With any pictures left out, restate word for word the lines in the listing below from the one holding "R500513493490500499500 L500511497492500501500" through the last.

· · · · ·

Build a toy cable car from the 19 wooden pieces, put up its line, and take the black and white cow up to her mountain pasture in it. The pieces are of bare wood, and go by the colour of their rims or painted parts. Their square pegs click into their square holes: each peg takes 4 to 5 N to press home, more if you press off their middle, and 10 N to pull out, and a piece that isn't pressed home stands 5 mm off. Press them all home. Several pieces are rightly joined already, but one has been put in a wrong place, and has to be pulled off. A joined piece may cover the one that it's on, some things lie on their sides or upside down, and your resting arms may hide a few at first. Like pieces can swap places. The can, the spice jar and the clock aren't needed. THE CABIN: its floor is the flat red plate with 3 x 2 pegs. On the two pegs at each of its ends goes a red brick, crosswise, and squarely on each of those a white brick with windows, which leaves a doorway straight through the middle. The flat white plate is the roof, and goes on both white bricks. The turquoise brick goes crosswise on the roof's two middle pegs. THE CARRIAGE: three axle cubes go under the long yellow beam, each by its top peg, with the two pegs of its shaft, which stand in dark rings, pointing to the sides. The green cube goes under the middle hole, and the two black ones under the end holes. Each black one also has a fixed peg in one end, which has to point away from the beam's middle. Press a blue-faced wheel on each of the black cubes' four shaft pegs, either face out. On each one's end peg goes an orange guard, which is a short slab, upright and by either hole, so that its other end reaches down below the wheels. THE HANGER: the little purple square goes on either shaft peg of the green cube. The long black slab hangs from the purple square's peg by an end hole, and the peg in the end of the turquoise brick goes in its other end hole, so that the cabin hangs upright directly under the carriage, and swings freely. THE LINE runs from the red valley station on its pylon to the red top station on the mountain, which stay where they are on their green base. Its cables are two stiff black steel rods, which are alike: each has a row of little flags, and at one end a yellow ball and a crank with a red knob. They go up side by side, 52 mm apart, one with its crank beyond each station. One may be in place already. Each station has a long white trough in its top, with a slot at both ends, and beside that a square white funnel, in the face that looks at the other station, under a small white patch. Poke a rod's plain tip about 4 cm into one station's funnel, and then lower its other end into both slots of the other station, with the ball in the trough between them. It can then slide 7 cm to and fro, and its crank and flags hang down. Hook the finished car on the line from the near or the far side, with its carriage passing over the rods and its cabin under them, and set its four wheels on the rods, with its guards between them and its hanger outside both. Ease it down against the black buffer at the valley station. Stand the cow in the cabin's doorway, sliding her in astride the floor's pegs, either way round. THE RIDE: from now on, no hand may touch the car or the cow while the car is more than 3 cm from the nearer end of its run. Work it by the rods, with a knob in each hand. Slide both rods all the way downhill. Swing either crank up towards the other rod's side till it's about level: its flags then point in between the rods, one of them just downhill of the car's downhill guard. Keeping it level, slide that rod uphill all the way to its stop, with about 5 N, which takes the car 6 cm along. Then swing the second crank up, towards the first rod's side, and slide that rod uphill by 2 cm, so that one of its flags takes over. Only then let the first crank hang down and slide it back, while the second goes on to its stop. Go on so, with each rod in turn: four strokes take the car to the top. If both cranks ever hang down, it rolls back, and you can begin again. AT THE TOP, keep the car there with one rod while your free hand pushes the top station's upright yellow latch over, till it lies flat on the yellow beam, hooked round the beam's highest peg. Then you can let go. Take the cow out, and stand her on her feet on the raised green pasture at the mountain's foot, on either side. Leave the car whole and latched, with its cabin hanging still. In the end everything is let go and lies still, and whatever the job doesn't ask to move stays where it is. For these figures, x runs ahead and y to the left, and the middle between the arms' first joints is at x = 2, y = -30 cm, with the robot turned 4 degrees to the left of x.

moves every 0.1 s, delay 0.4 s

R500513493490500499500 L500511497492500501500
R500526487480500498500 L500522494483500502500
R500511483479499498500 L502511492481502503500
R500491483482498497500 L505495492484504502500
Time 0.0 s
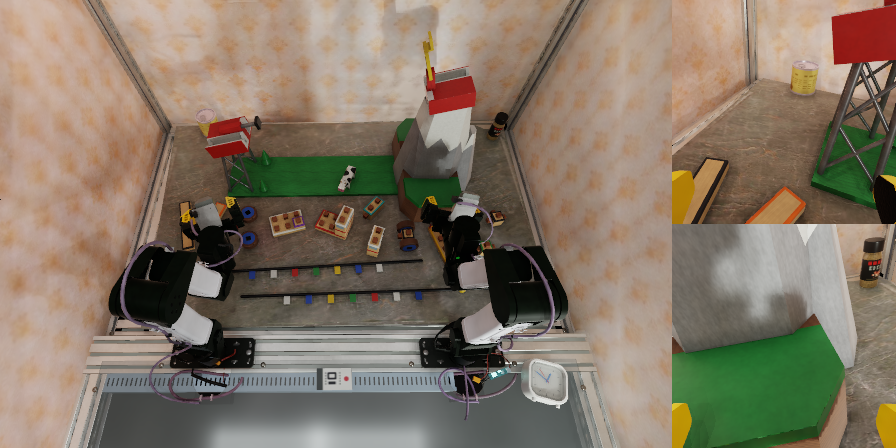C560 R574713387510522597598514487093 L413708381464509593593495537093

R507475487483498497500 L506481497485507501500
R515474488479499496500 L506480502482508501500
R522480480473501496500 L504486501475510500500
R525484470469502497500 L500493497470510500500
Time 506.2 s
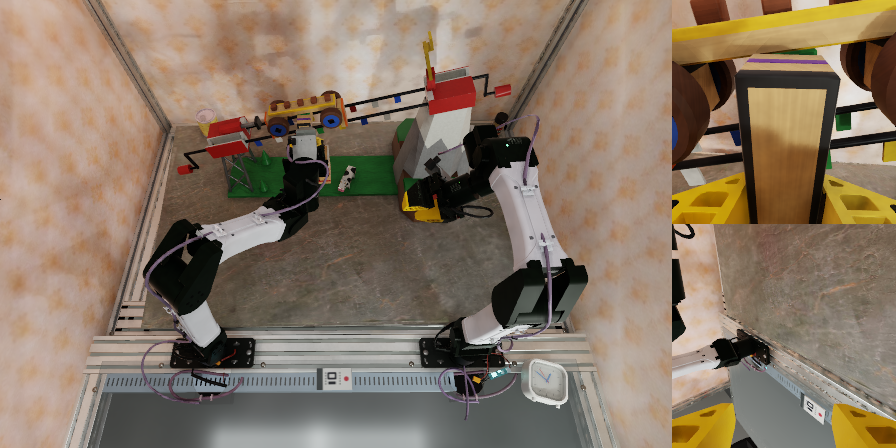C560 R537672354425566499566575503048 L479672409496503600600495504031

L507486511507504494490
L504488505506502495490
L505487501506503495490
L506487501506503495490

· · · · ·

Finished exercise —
R500513493490500499500 L500511497492500501500
R500526487480500498500 L500522494483500502500
R500511483479499498500 L502511492481502503500
R500491483482498497500 L505495492484504502500
Time 0.0 s
C560 R574713387510522597598514487093 L413708381464509593593495537093

R507475487483498497500 L506481497485507501500
R515474488479499496500 L506480502482508501500
R522480480473501496500 L504486501475510500500
R525484470469502497500 L500493497470510500500
Time 506.2 s
C560 R537672354425566499566575503048 L479672409496503600600495504031

L507486511507504494490
L504488505506502495490
L505487501506503495490
L506487501506503495490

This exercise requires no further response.